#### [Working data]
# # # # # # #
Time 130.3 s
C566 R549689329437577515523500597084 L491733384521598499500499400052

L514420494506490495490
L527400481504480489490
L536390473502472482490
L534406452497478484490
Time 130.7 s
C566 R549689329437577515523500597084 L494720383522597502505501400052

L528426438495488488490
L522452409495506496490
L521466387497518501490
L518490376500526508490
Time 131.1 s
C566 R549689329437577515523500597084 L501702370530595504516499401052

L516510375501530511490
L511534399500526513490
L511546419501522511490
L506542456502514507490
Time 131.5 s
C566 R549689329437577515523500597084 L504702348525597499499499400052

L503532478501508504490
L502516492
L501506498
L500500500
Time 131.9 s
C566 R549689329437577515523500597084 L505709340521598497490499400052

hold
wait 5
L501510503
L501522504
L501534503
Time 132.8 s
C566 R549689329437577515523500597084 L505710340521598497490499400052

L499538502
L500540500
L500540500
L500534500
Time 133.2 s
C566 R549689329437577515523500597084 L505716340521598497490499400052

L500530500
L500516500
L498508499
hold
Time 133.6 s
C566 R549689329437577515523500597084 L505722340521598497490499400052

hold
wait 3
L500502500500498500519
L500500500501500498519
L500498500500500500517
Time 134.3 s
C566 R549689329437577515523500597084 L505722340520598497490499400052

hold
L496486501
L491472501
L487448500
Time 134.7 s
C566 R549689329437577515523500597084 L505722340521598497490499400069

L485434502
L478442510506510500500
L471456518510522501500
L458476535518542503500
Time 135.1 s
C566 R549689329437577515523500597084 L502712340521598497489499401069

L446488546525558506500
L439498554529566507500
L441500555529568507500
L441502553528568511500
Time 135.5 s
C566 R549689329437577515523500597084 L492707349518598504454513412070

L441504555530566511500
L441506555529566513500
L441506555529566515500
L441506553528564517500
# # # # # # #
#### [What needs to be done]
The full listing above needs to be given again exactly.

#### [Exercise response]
Time 130.3 s
C566 R549689329437577515523500597084 L491733384521598499500499400052

L514420494506490495490
L527400481504480489490
L536390473502472482490
L534406452497478484490
Time 130.7 s
C566 R549689329437577515523500597084 L494720383522597502505501400052

L528426438495488488490
L522452409495506496490
L521466387497518501490
L518490376500526508490
Time 131.1 s
C566 R549689329437577515523500597084 L501702370530595504516499401052

L516510375501530511490
L511534399500526513490
L511546419501522511490
L506542456502514507490
Time 131.5 s
C566 R549689329437577515523500597084 L504702348525597499499499400052

L503532478501508504490
L502516492
L501506498
L500500500
Time 131.9 s
C566 R549689329437577515523500597084 L505709340521598497490499400052

hold
wait 5
L501510503
L501522504
L501534503
Time 132.8 s
C566 R549689329437577515523500597084 L505710340521598497490499400052

L499538502
L500540500
L500540500
L500534500
Time 133.2 s
C566 R549689329437577515523500597084 L505716340521598497490499400052

L500530500
L500516500
L498508499
hold
Time 133.6 s
C566 R549689329437577515523500597084 L505722340521598497490499400052

hold
wait 3
L500502500500498500519
L500500500501500498519
L500498500500500500517
Time 134.3 s
C566 R549689329437577515523500597084 L505722340520598497490499400052

hold
L496486501
L491472501
L487448500
Time 134.7 s
C566 R549689329437577515523500597084 L505722340521598497490499400069

L485434502
L478442510506510500500
L471456518510522501500
L458476535518542503500
Time 135.1 s
C566 R549689329437577515523500597084 L502712340521598497489499401069

L446488546525558506500
L439498554529566507500
L441500555529568507500
L441502553528568511500
Time 135.5 s
C566 R549689329437577515523500597084 L492707349518598504454513412070

L441504555530566511500
L441506555529566513500
L441506555529566515500
L441506553528564517500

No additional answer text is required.